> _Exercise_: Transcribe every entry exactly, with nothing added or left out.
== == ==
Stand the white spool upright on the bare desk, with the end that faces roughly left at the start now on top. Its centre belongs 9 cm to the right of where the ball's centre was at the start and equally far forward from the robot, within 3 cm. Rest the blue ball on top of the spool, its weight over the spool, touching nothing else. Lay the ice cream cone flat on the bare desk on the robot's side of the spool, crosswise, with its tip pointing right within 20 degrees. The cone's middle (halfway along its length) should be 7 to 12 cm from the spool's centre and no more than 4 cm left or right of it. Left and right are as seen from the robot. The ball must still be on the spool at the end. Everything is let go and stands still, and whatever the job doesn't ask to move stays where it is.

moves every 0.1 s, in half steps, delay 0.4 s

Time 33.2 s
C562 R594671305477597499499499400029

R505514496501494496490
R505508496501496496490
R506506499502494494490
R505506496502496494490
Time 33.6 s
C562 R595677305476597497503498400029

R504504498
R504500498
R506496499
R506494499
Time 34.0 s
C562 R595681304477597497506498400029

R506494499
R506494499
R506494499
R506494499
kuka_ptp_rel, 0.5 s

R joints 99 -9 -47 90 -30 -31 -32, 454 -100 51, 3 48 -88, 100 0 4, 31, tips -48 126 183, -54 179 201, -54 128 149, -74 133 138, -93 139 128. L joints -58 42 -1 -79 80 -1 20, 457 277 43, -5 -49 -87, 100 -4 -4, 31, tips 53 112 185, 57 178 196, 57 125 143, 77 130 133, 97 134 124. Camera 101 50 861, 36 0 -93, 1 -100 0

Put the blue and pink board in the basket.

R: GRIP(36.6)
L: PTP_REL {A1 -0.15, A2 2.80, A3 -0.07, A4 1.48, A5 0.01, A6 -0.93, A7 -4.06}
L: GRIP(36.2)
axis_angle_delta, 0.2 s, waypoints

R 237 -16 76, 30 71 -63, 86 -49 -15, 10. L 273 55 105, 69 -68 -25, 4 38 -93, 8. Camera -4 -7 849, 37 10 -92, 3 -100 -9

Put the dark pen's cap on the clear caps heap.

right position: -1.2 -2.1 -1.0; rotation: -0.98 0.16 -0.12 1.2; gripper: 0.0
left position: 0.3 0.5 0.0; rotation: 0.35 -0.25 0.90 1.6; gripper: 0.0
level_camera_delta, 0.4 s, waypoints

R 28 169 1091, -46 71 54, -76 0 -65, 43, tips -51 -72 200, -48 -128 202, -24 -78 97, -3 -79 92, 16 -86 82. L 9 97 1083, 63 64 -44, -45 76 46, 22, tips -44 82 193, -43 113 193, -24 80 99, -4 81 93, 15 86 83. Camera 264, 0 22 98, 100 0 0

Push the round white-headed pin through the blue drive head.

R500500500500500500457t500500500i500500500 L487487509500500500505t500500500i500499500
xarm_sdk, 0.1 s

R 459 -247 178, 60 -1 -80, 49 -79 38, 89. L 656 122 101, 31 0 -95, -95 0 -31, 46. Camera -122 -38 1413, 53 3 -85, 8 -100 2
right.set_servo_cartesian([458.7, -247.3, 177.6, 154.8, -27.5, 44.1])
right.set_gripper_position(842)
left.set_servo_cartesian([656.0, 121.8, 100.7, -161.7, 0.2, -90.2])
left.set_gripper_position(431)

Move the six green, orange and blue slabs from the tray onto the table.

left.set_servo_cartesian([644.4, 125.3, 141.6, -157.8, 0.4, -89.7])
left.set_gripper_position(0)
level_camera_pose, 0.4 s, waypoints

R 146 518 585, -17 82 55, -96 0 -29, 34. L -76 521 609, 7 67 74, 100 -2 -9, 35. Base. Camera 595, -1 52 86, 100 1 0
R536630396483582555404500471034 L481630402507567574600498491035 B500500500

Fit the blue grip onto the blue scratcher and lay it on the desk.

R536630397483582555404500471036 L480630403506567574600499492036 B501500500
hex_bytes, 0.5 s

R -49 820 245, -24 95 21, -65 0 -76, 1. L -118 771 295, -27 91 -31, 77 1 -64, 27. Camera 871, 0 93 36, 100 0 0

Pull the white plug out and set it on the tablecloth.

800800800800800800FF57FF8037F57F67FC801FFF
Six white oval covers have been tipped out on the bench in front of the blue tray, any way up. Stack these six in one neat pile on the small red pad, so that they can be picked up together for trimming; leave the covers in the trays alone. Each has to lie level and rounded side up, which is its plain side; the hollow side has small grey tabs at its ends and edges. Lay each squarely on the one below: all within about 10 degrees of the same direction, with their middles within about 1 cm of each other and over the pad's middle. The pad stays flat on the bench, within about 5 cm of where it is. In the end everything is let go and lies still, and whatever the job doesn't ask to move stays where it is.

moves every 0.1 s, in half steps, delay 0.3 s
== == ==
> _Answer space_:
Stand the white spool upright on the bare desk, with the end that faces roughly left at the start now on top. Its centre belongs 9 cm to the right of where the ball's centre was at the start and equally far forward from the robot, within 3 cm. Rest the blue ball on top of the spool, its weight over the spool, touching nothing else. Lay the ice cream cone flat on the bare desk on the robot's side of the spool, crosswise, with its tip pointing right within 20 degrees. The cone's middle (halfway along its length) should be 7 to 12 cm from the spool's centre and no more than 4 cm left or right of it. Left and right are as seen from the robot. The ball must still be on the spool at the end. Everything is let go and stands still, and whatever the job doesn't ask to move stays where it is.

moves every 0.1 s, in half steps, delay 0.4 s

Time 33.2 s
C562 R594671305477597499499499400029

R505514496501494496490
R505508496501496496490
R506506499502494494490
R505506496502496494490
Time 33.6 s
C562 R595677305476597497503498400029

R504504498
R504500498
R506496499
R506494499
Time 34.0 s
C562 R595681304477597497506498400029

R506494499
R506494499
R506494499
R506494499
kuka_ptp_rel, 0.5 s

R joints 99 -9 -47 90 -30 -31 -32, 454 -100 51, 3 48 -88, 100 0 4, 31, tips -48 126 183, -54 179 201, -54 128 149, -74 133 138, -93 139 128. L joints -58 42 -1 -79 80 -1 20, 457 277 43, -5 -49 -87, 100 -4 -4, 31, tips 53 112 185, 57 178 196, 57 125 143, 77 130 133, 97 134 124. Camera 101 50 861, 36 0 -93, 1 -100 0

Put the blue and pink board in the basket.

R: GRIP(36.6)
L: PTP_REL {A1 -0.15, A2 2.80, A3 -0.07, A4 1.48, A5 0.01, A6 -0.93, A7 -4.06}
L: GRIP(36.2)
axis_angle_delta, 0.2 s, waypoints

R 237 -16 76, 30 71 -63, 86 -49 -15, 10. L 273 55 105, 69 -68 -25, 4 38 -93, 8. Camera -4 -7 849, 37 10 -92, 3 -100 -9

Put the dark pen's cap on the clear caps heap.

right position: -1.2 -2.1 -1.0; rotation: -0.98 0.16 -0.12 1.2; gripper: 0.0
left position: 0.3 0.5 0.0; rotation: 0.35 -0.25 0.90 1.6; gripper: 0.0
level_camera_delta, 0.4 s, waypoints

R 28 169 1091, -46 71 54, -76 0 -65, 43, tips -51 -72 200, -48 -128 202, -24 -78 97, -3 -79 92, 16 -86 82. L 9 97 1083, 63 64 -44, -45 76 46, 22, tips -44 82 193, -43 113 193, -24 80 99, -4 81 93, 15 86 83. Camera 264, 0 22 98, 100 0 0

Push the round white-headed pin through the blue drive head.

R500500500500500500457t500500500i500500500 L487487509500500500505t500500500i500499500
xarm_sdk, 0.1 s

R 459 -247 178, 60 -1 -80, 49 -79 38, 89. L 656 122 101, 31 0 -95, -95 0 -31, 46. Camera -122 -38 1413, 53 3 -85, 8 -100 2
right.set_servo_cartesian([458.7, -247.3, 177.6, 154.8, -27.5, 44.1])
right.set_gripper_position(842)
left.set_servo_cartesian([656.0, 121.8, 100.7, -161.7, 0.2, -90.2])
left.set_gripper_position(431)

Move the six green, orange and blue slabs from the tray onto the table.

left.set_servo_cartesian([644.4, 125.3, 141.6, -157.8, 0.4, -89.7])
left.set_gripper_position(0)
level_camera_pose, 0.4 s, waypoints

R 146 518 585, -17 82 55, -96 0 -29, 34. L -76 521 609, 7 67 74, 100 -2 -9, 35. Base. Camera 595, -1 52 86, 100 1 0
R536630396483582555404500471034 L481630402507567574600498491035 B500500500

Fit the blue grip onto the blue scratcher and lay it on the desk.

R536630397483582555404500471036 L480630403506567574600499492036 B501500500
hex_bytes, 0.5 s

R -49 820 245, -24 95 21, -65 0 -76, 1. L -118 771 295, -27 91 -31, 77 1 -64, 27. Camera 871, 0 93 36, 100 0 0

Pull the white plug out and set it on the tablecloth.

800800800800800800FF57FF8037F57F67FC801FFF
Six white oval covers have been tipped out on the bench in front of the blue tray, any way up. Stack these six in one neat pile on the small red pad, so that they can be picked up together for trimming; leave the covers in the trays alone. Each has to lie level and rounded side up, which is its plain side; the hollow side has small grey tabs at its ends and edges. Lay each squarely on the one below: all within about 10 degrees of the same direction, with their middles within about 1 cm of each other and over the pad's middle. The pad stays flat on the bench, within about 5 cm of where it is. In the end everything is let go and lies still, and whatever the job doesn't ask to move stays where it is.

moves every 0.1 s, in half steps, delay 0.3 s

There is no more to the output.